Cleaning businesses have plenty of deductible expenses, but the key is actually tracking them throughout the year. Most fall into a few main categories.
Supplies and materials make up a significant chunk of operating costs. Cleaning solutions, disinfectants, paper products, trash bags, microfiber cloths, mops, brooms, gloves, and spray bottles all count. Every trip to the supply store or online order for work materials is deductible. Keep receipts or use a dedicated card so nothing gets lost.
Equipment like vacuums, carpet cleaners, floor buffers, pressure washers, and steam cleaners can be expensed or depreciated depending on cost. Items under $2,500 can typically be written off in the year purchased. Larger equipment may qualify for Section 179 deduction, letting you deduct the full amount instead of spreading it over several years.
Vehicle expenses are often the biggest deduction for cleaning services. You’re driving to multiple job sites every day. Track your mileage and choose between the standard mileage rate or actual expenses like gas, insurance, maintenance, and depreciation. The standard rate is simpler but actual expenses sometimes save more, especially if you drive an older vehicle that’s fully depreciated.
Insurance premiums for general liability, bonding, and workers’ comp are fully deductible. Many cleaning businesses carry bonds to reassure clients about working in their homes or offices. That’s a business expense.
Labor costs including wages, payroll taxes, and subcontractor payments reduce your taxable income. If you 1099 subcontractors, make sure you’re issuing those forms correctly.
Marketing and advertising covers your website, business cards, flyers, online ads, and vehicle wraps. Uniforms with your company logo count as advertising too, not personal clothing.
Phone and software get overlooked but add up.
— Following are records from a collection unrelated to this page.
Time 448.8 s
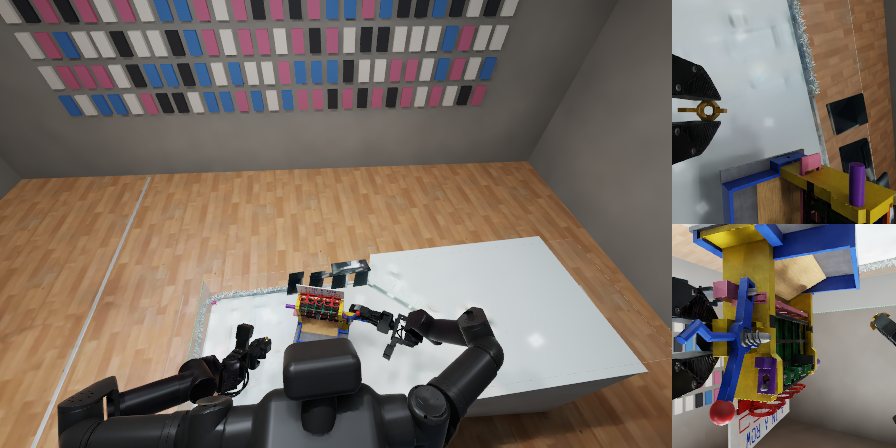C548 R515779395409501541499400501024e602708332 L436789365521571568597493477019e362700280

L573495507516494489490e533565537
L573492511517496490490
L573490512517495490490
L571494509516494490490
The business portion of your cell phone, scheduling software, invoicing apps, and customer management tools are all deductible. Home office deduction applies if you have a dedicated space for admin work.
Professional services including bookkeeping and accounting fees are deductible operating expenses.
Commonly missed deductions include mileage between job sites (not just to the first client of the day), laundry costs for washing work uniforms and rags, small purchases from dollar stores for supplies, background check fees for employees, and key copies or lockboxes for client access.
The problem most cleaning business owners run into is not tracking these throughout the year. You remember the vacuum purchase but forget the $50 in spray bottles and $30 in trash bags from three separate store runs. By tax time, those small purchases are impossible to reconstruct.
Working with bookkeeping services in American Fork helps capture everything. Monthly expense reviews catch what you’d otherwise miss and often save more than the cost of the service itself.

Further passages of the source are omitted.